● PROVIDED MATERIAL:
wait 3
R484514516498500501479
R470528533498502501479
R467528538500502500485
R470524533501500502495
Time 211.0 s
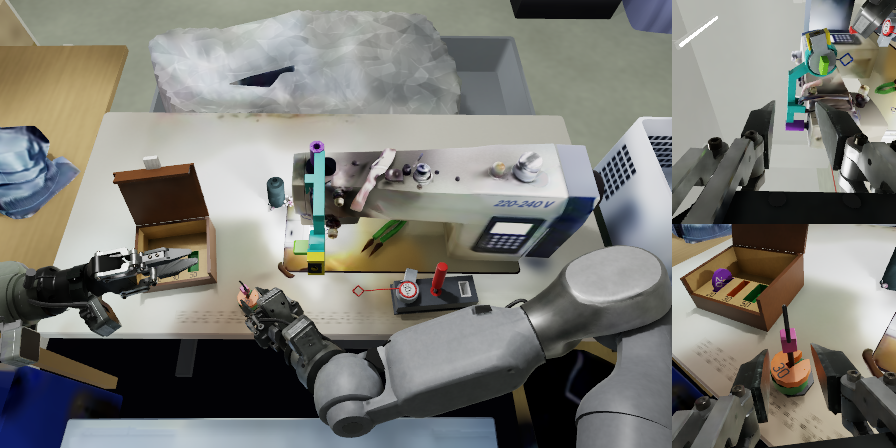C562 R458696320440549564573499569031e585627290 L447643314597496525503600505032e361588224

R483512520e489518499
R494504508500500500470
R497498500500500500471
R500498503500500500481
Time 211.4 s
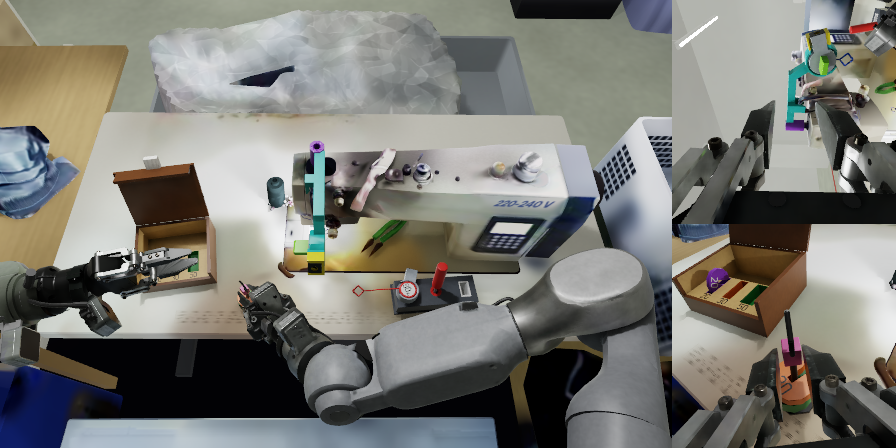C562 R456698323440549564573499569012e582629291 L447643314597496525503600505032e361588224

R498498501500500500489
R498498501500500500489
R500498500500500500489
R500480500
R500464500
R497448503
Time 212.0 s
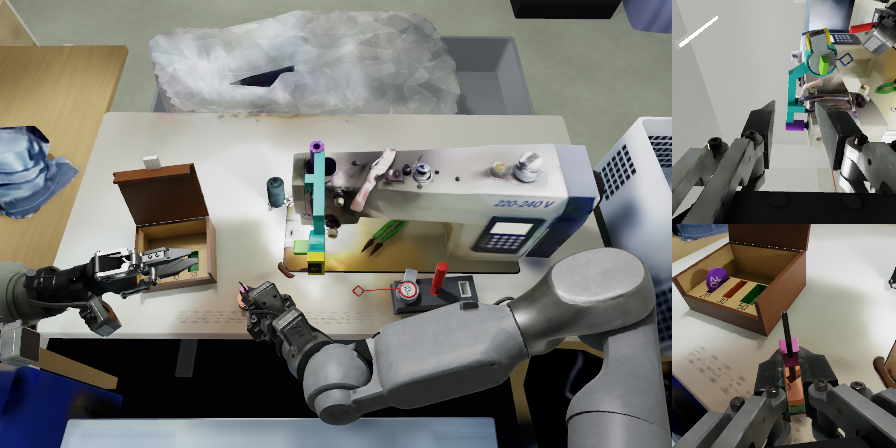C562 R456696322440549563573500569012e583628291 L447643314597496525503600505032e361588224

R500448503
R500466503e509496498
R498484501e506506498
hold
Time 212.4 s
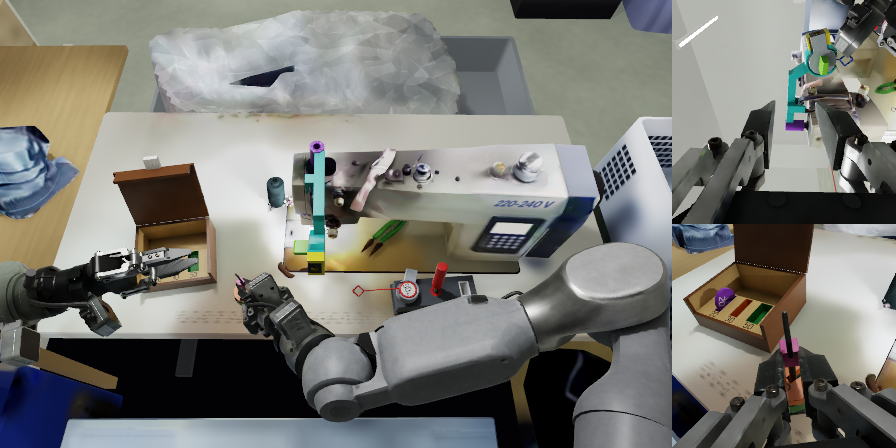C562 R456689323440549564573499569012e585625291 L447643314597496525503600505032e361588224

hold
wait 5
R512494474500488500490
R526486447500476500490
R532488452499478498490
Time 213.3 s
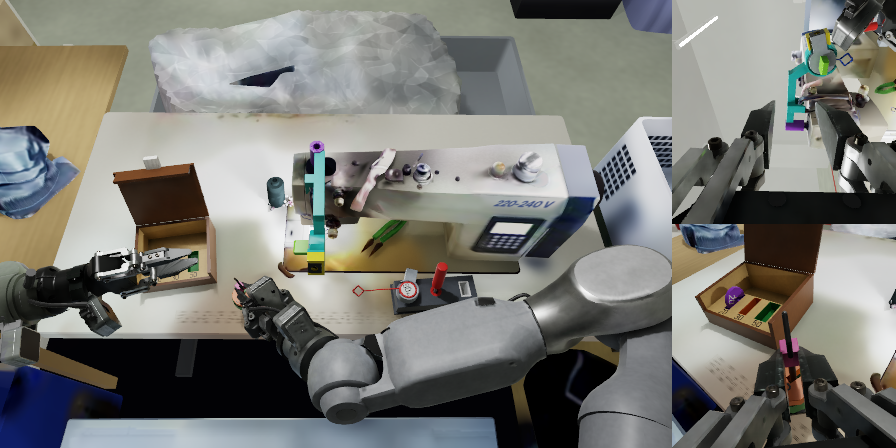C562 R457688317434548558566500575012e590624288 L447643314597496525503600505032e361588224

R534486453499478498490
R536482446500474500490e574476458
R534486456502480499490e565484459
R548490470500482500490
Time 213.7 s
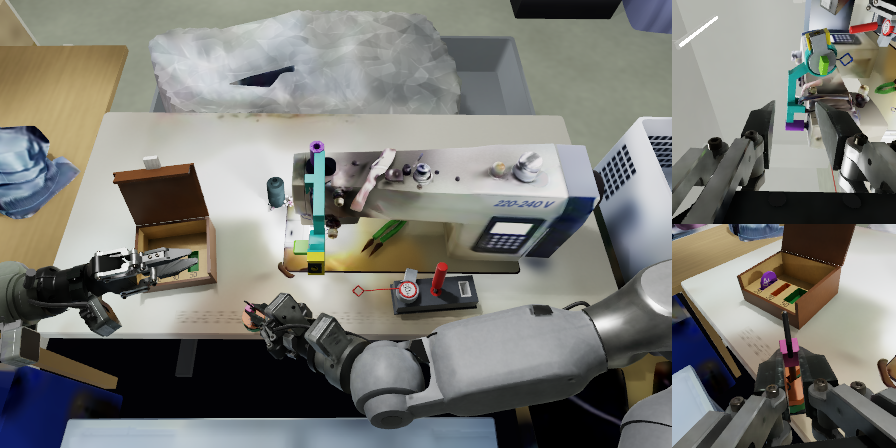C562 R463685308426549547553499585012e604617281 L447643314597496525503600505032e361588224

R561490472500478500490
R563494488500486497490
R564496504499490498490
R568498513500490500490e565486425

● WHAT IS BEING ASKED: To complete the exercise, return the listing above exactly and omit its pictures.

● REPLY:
wait 3
R484514516498500501479
R470528533498502501479
R467528538500502500485
R470524533501500502495
Time 211.0 s
C562 R458696320440549564573499569031e585627290 L447643314597496525503600505032e361588224

R483512520e489518499
R494504508500500500470
R497498500500500500471
R500498503500500500481
Time 211.4 s
C562 R456698323440549564573499569012e582629291 L447643314597496525503600505032e361588224

R498498501500500500489
R498498501500500500489
R500498500500500500489
R500480500
R500464500
R497448503
Time 212.0 s
C562 R456696322440549563573500569012e583628291 L447643314597496525503600505032e361588224

R500448503
R500466503e509496498
R498484501e506506498
hold
Time 212.4 s
C562 R456689323440549564573499569012e585625291 L447643314597496525503600505032e361588224

hold
wait 5
R512494474500488500490
R526486447500476500490
R532488452499478498490
Time 213.3 s
C562 R457688317434548558566500575012e590624288 L447643314597496525503600505032e361588224

R534486453499478498490
R536482446500474500490e574476458
R534486456502480499490e565484459
R548490470500482500490
Time 213.7 s
C562 R463685308426549547553499585012e604617281 L447643314597496525503600505032e361588224

R561490472500478500490
R563494488500486497490
R564496504499490498490
R568498513500490500490e565486425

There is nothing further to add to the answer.